Наверное, если бы не частые травмы и болезни, особенно в последние годы, Федотов мог бы играть, причем играть хорошо, принося пользу команде и радуя зрителей еще несколько лет. Он мог бы придумать для себя новую модель игры, сообразуясь с потерей одних и приобретением других качеств, и, убежден, не портил бы общей картины. Но Федотов был форвардом, прирожденным нападающим, достигшим совершенства в искусстве атаки. Она была его стихией, в которой он чувствовал себя, как рыба в воде, и потому ни с какой другой ролью в команде смириться не мог. Для него, как мне кажется, легче было пойти на расставание с футболом, нежели доигрывать, оттягивая этот, очень тяжелый для большого мастера, момент.
Поэтому, наверное, и ушел он в зените славы, так и оставшись в памяти болельщиков лучшим советским центрфорвардом. Вряд ли, Григорий Иванович, решившись на этот радикальный поступок, задумывался о том, как сберечь свое имя в футбольной истории. Убежден, что мотивы, подтолкнувшие его к этому, были глубоко личными, исходившими из свойств характера. Он просто не мог позволить себе играть даже чуточку хуже, чем умел это делать. И этим все сказано.
Последний сезон провел в ЦДКА и другой выдающийся форвард – Всеволод Бобров. Но здесь было дело иное. На финише сезона 1949 года, когда Всеволод Михайлович еще выходил на поле в алой футболке армейского клуба, уже будоражила умы болельщиков молва о его предстоящем переходе в команду летчиков. И для нас, его товарищей по команде, не являлось секретом, что талантливого игрока очень хочет заполучить для своих футбольной и хоккейной команд генерал Василий Иосифович Сталин. Но пересуды болельщиков и наша осведомленность были на уровне слухов и догадок, потому что сам Всеволод разговоров на эту тему не заводил, а спрашивать его даже мы с Деминым, его наиболее близкие друзья, считали неэтичным: захочет излить душу – сам расскажет.
Не рассказал. Как, впрочем, и потом, спустя много лет, когда давно уже сгладилась острота ситуации. По-прежнему часто встречаясь, беседуя часами, мы никогда этого вопроса не касались. А слухи ходили и поныне ходят всякие: соблазнили, мол, Боброва дополнительной звездочкой на погонах, капитанскими повязками на футболке и хоккейном свитере… И написано в последние годы обо всем этом немало. Где правда, где вымысел, сказать не решусь. Хотя мне трудно поверить тому, что сменив футболку «команды лейтенантов» на желто-голубую форму летчиков, мой товарищ руководствовался меркантильными соображениями. Уж в чем-чем, а в карьеризме, тем более в стремлении к материальным благам, его невозможно было заподозрить. Он был жаден во всем, что касалось футбола, жаден до игры, до гола, до обожания трибун, не скрывал удовлетворения, когда зрители устраивали ему овацию. Но в жизни, в отношениях с товарищами, со всеми окружающими наш Бобер был по-рыцарски щедр. О его доброте, способности в любой момент прийти на помощь, поделиться последним и сегодня с благодарностью вспоминают все, кто имел счастье общаться с ним.
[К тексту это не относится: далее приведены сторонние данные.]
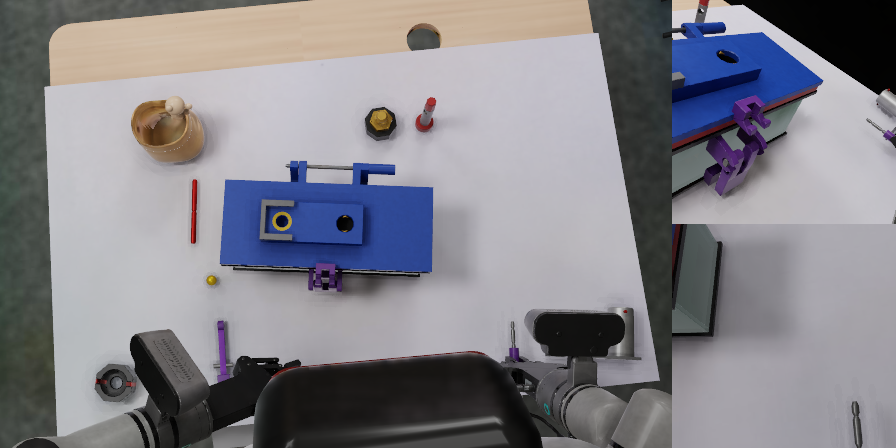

Вот почему я не хочу добавлять непроверенные факты в биографию Всеволода Михайловича, не хочу судить о правомерности его поступка. Он был моим другом, причем дружба наша, зародившаяся на поле, видимо, потому, что мы с ним одинаково подходили к тактике футбола, исповедовали одни и те же игровые идеи, очень быстро перешла в добрые отношения, искреннюю человеческую привязанность и за пределами стадиона. Вместе отдыхали, умели весело провести свободное время, и нашу троицу, в которой состоял и Володя Демин, всегда можно было видеть вместе. До той поры, пока Сева не ушел в ВВС.
Но и в последующие годы, вплоть до его ранней и потому нелепой и обидной кончины, наша дружба не распалась. Нам приходилось играть друг против друга, а в 1952 году вместе готовиться и выступать составе сборной СССР на Олимпийских играх в Хельсинки. Сходились и наши тренерские дороги. В конце 1969 года мне довелось сменить его на посту старшего тренера команды ЦСКА, ставшей год спустя чемпионом страны. Костяк того коллектива был укомплектован именно Бобровым, и за это я ему очень благодарен.